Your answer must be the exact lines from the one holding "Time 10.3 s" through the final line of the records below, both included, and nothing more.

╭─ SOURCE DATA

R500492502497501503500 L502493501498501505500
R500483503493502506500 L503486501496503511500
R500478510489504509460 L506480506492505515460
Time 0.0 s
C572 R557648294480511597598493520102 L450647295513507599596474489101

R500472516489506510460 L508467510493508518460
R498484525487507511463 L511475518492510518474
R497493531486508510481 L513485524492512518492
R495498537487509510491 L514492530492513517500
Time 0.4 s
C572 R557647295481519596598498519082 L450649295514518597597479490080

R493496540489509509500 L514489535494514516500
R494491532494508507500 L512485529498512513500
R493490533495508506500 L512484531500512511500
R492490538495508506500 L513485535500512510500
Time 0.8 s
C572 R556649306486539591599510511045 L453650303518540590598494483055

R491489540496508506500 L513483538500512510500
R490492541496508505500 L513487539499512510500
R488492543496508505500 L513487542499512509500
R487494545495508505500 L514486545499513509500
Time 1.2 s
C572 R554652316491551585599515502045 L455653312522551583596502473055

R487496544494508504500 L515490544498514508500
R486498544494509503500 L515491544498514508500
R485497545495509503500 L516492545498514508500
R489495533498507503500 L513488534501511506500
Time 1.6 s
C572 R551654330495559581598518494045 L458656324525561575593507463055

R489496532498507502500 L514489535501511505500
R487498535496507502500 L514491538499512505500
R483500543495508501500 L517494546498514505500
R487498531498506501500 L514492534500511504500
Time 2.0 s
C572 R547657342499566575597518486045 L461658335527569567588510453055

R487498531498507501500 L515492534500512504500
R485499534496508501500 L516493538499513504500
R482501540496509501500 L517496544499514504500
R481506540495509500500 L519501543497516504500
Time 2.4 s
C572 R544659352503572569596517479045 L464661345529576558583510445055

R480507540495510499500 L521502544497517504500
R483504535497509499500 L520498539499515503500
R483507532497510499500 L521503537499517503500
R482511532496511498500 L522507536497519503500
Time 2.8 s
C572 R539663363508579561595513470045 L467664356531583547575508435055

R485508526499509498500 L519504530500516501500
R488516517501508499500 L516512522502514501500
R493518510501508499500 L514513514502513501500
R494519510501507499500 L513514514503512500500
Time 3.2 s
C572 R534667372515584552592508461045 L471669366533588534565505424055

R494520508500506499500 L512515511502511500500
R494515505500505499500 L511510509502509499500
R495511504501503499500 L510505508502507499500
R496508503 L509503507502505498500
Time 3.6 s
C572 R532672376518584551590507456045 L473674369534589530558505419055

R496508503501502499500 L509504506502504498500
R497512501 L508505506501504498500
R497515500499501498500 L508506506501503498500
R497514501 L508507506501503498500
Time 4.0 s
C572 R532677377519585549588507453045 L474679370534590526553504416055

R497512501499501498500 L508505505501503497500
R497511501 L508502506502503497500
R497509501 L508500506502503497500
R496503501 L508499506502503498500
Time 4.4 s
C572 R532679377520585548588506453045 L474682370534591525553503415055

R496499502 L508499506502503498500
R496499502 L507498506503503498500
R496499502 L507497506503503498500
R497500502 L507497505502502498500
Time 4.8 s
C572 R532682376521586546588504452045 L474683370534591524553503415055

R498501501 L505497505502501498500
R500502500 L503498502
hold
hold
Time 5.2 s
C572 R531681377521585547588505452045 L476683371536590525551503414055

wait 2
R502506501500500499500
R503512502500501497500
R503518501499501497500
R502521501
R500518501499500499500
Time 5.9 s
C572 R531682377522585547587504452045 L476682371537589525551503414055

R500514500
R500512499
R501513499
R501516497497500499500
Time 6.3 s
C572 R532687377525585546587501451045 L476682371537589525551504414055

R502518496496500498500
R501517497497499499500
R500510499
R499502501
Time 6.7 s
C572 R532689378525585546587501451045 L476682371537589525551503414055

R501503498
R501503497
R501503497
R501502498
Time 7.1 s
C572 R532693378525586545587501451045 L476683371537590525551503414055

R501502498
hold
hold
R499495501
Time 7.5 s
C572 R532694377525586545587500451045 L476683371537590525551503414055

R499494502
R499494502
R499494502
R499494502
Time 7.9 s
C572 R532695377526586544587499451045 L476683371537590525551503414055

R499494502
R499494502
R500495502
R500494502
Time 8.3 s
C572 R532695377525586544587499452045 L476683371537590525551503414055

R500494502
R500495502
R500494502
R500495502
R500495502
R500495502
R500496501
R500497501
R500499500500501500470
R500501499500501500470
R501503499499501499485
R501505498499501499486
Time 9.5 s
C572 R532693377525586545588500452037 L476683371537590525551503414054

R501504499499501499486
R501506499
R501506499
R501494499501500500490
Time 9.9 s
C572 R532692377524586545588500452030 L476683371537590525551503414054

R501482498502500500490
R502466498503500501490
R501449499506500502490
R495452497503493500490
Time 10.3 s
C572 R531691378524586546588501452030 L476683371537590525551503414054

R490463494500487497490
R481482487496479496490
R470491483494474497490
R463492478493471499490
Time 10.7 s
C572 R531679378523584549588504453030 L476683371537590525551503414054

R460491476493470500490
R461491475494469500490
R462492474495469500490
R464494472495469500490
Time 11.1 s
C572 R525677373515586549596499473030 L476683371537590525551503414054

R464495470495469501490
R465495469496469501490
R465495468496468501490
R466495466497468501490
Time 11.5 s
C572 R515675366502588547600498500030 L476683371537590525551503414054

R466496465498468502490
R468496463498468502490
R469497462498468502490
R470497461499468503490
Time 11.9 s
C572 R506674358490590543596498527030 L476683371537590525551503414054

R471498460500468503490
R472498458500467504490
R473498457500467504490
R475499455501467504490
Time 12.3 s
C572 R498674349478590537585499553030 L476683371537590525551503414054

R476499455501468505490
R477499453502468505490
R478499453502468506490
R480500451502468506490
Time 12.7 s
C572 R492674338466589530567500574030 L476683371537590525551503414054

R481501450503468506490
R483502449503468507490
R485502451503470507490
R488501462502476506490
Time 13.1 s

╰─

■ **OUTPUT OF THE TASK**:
Time 10.3 s
C572 R531691378524586546588501452030 L476683371537590525551503414054

R490463494500487497490
R481482487496479496490
R470491483494474497490
R463492478493471499490
Time 10.7 s
C572 R531679378523584549588504453030 L476683371537590525551503414054

R460491476493470500490
R461491475494469500490
R462492474495469500490
R464494472495469500490
Time 11.1 s
C572 R525677373515586549596499473030 L476683371537590525551503414054

R464495470495469501490
R465495469496469501490
R465495468496468501490
R466495466497468501490
Time 11.5 s
C572 R515675366502588547600498500030 L476683371537590525551503414054

R466496465498468502490
R468496463498468502490
R469497462498468502490
R470497461499468503490
Time 11.9 s
C572 R506674358490590543596498527030 L476683371537590525551503414054

R471498460500468503490
R472498458500467504490
R473498457500467504490
R475499455501467504490
Time 12.3 s
C572 R498674349478590537585499553030 L476683371537590525551503414054

R476499455501468505490
R477499453502468505490
R478499453502468506490
R480500451502468506490
Time 12.7 s
C572 R492674338466589530567500574030 L476683371537590525551503414054

R481501450503468506490
R483502449503468507490
R485502451503470507490
R488501462502476506490
Time 13.1 s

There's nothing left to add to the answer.